With an increasing number of businesses and employees recognising the benefits of distributed work models to productivity, retention and personal lives, remote work is becoming more and more widely adopted.

Furthermore, widespread internet access and communication technology such as Zoom makes remote work more accessible than ever, and so many workers are taking advantage of this increased flexibility to choose where they work day-to-day.

As a result, the number of “digital nomads” – people who live a nomadic lifestyle, moving from country to country while staying connected digitally – has exploded.

17 million Americans identified as digital nomads in 2022

One study found that nearly 17 million Americans identified as digital nomads in 2022, an increase of 131% from 2019. Similarly, some workers are using remote work to extend their holidays and vacations without taking additional time off, giving rise to the work vacation or “workation”.
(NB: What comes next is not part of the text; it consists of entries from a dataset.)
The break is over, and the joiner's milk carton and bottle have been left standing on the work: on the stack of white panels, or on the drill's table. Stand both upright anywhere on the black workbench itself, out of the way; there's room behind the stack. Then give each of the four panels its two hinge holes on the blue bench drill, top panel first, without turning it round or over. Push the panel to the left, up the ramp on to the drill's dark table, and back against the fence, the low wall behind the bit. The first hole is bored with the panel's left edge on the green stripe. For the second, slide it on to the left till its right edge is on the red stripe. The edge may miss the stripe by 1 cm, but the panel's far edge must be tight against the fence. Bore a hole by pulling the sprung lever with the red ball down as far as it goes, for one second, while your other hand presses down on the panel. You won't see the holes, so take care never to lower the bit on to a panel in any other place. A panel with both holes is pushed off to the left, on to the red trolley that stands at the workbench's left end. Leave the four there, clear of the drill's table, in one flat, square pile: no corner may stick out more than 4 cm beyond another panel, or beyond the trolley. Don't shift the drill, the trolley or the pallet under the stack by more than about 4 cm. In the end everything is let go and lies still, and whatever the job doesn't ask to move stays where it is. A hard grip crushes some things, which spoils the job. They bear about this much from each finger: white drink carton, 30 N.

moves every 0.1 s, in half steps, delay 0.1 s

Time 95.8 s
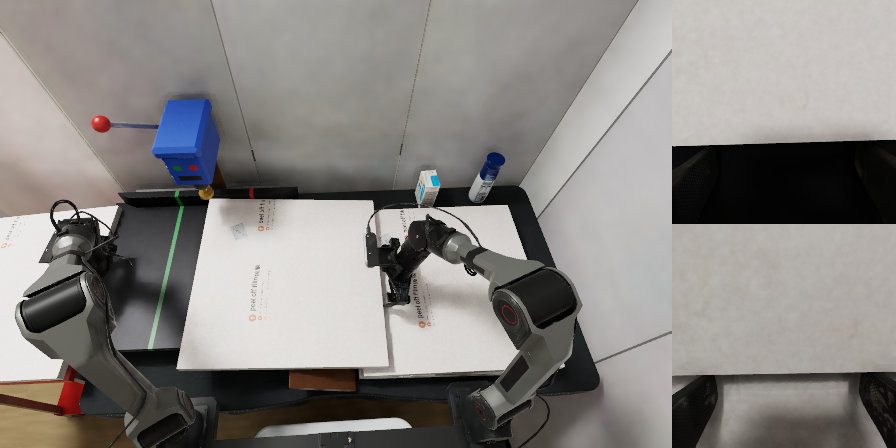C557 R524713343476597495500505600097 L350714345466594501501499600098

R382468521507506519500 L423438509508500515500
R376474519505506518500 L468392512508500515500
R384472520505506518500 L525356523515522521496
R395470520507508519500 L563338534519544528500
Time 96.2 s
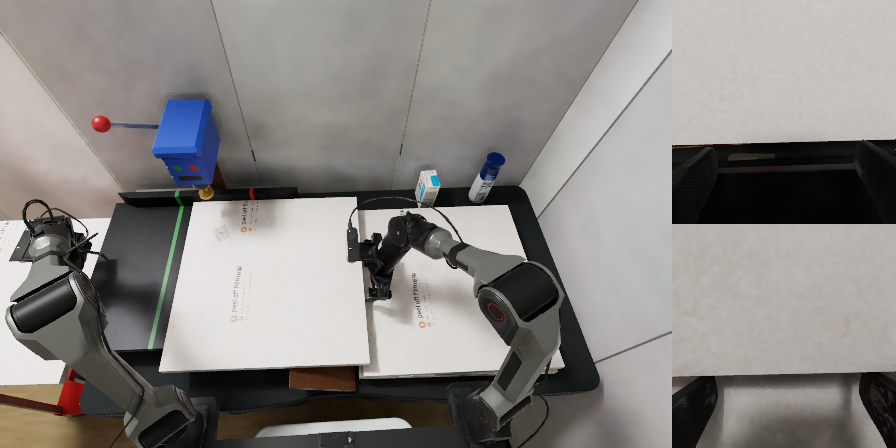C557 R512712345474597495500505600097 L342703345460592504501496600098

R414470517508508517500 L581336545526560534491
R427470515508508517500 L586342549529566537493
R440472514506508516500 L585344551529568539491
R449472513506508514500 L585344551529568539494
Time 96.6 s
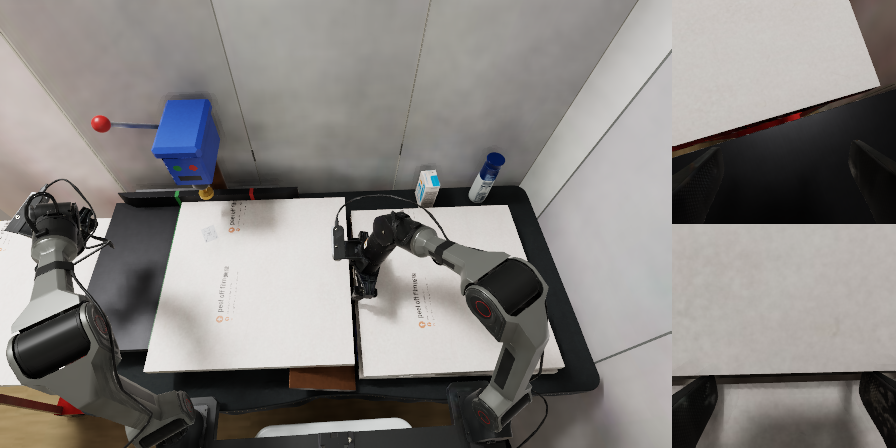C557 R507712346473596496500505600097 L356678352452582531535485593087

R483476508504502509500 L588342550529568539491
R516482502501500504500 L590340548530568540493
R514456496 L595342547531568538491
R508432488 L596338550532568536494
Whether as a digital nomad or simply taking a workation, the option to travel to different countries while continuing a day job will appeal to many.
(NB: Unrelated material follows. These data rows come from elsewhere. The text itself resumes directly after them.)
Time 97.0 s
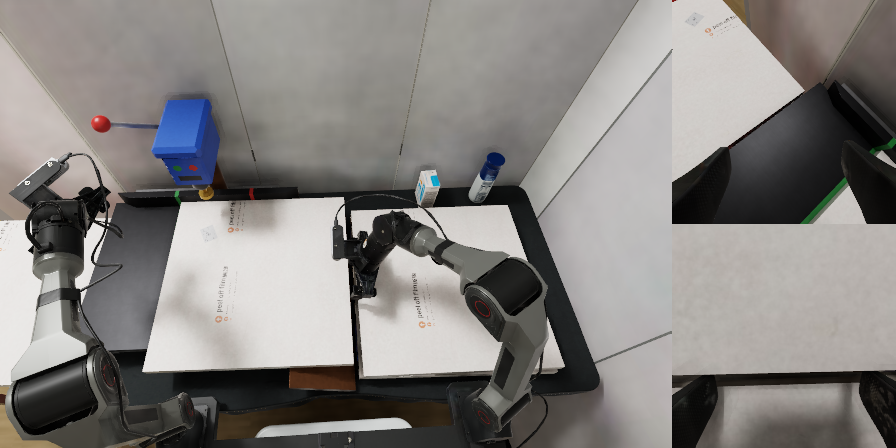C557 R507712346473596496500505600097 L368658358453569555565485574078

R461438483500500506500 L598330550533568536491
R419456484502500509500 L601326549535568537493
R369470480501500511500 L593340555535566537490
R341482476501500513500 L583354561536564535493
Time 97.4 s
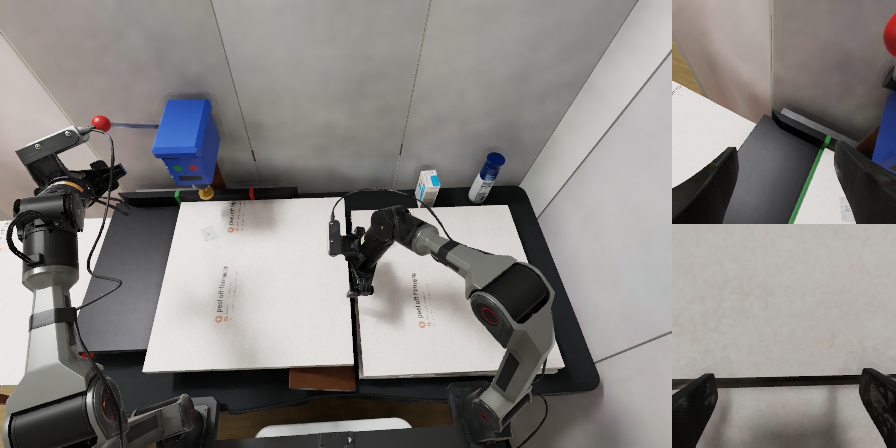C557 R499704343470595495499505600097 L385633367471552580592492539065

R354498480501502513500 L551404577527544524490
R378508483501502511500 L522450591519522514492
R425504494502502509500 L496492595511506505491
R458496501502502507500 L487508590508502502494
However, this flexibility, which sounds so promising in theory, can turn out to be a disaster in practice, with employed digital nomads running the risk of incurring tax charges and penalties for themselves and their employers.

That’s because, due to a lack of uniform legislation across countries that clarify the rules regarding working across national borders, remote work is opening up some challenging questions for tax authorities.
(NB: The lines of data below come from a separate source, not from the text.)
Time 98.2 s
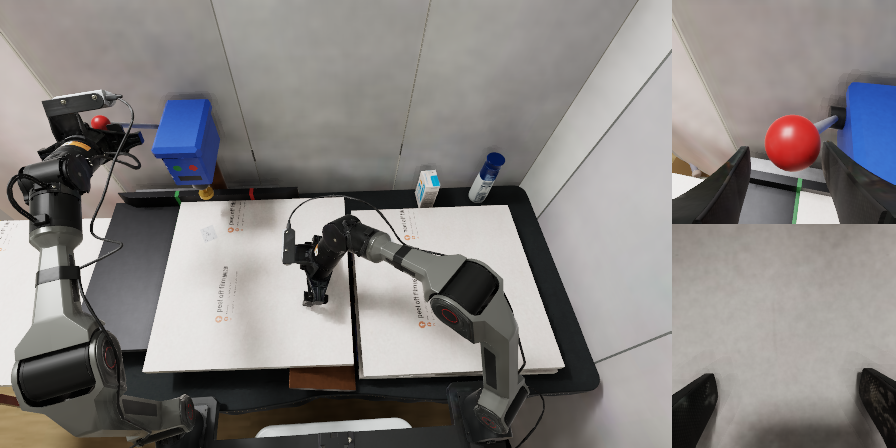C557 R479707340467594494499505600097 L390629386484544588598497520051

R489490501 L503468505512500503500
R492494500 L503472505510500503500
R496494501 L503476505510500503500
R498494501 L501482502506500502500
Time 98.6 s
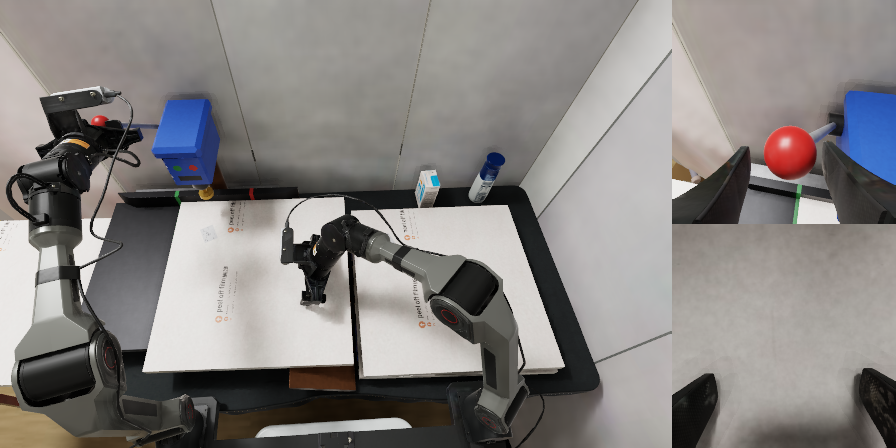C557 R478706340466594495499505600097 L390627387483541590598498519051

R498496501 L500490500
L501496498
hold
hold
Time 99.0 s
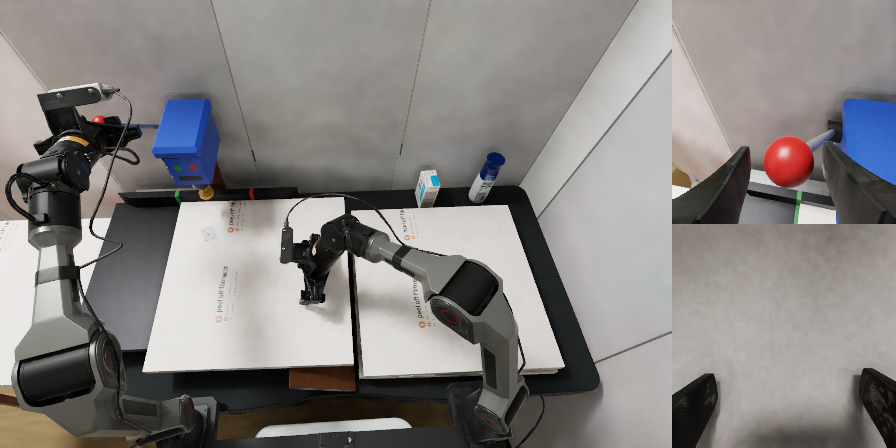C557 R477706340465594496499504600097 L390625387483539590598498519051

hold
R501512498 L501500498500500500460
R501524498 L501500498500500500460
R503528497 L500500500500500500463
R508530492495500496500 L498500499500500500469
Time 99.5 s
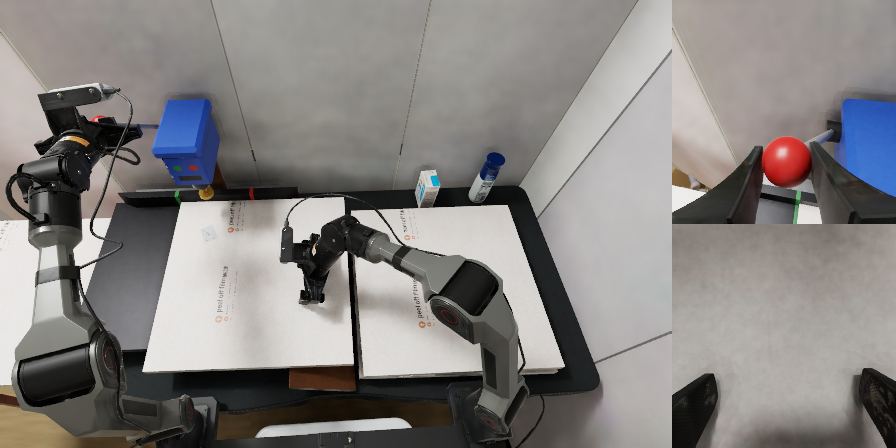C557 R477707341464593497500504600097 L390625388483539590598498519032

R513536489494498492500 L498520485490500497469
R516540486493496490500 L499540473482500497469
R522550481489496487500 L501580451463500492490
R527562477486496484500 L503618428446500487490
Remote work is opening up some challenging questions for tax authorities

For instance, how long can someone work in a country before they are considered a resident of that country for tax purposes? Do the activities of an employee in a foreign market create a taxable presence for their employer?

Some countries, such as China, India and Britain, count people as tax residents after around six months. But the rules are more complex in other countries: in the US, the “183-day” rule looks at how long a person has been in the country over a three-year period. And of course, there are a web of exceptions, caveats and all sorts of complications around.

Without clarity around these sorts of questions, digital nomads could incur taxes for themselves and their employer simply for checking their work email from an international location. They run the risk of not paying tax where it is due, which can lead to expensive fines, or the hassle of double taxation.

Rules around taxation have failed to keep up with the speed of digitalisation

Why has this situation come about? Simply because the rules concerning taxation have failed to keep up with the speed of digitalisation and changing work habits. In some cases, there may be no political will to clarify the laws around flexible work, or it is not seen as a priority by some authorities.

It is also a complex issue that may require global consensus and coordination. Regardless, what holds true currently is that digital nomads face a labyrinth of tax obligations.

Some international organisations are looking to address this problem. For instance, the Organization for Economic Co-operation & Development (OECD) is currently examining the need to adapt tax and employment rules to enable workations and cross-border remote working and this is definitely a good start, bringing global-level attention to the issue.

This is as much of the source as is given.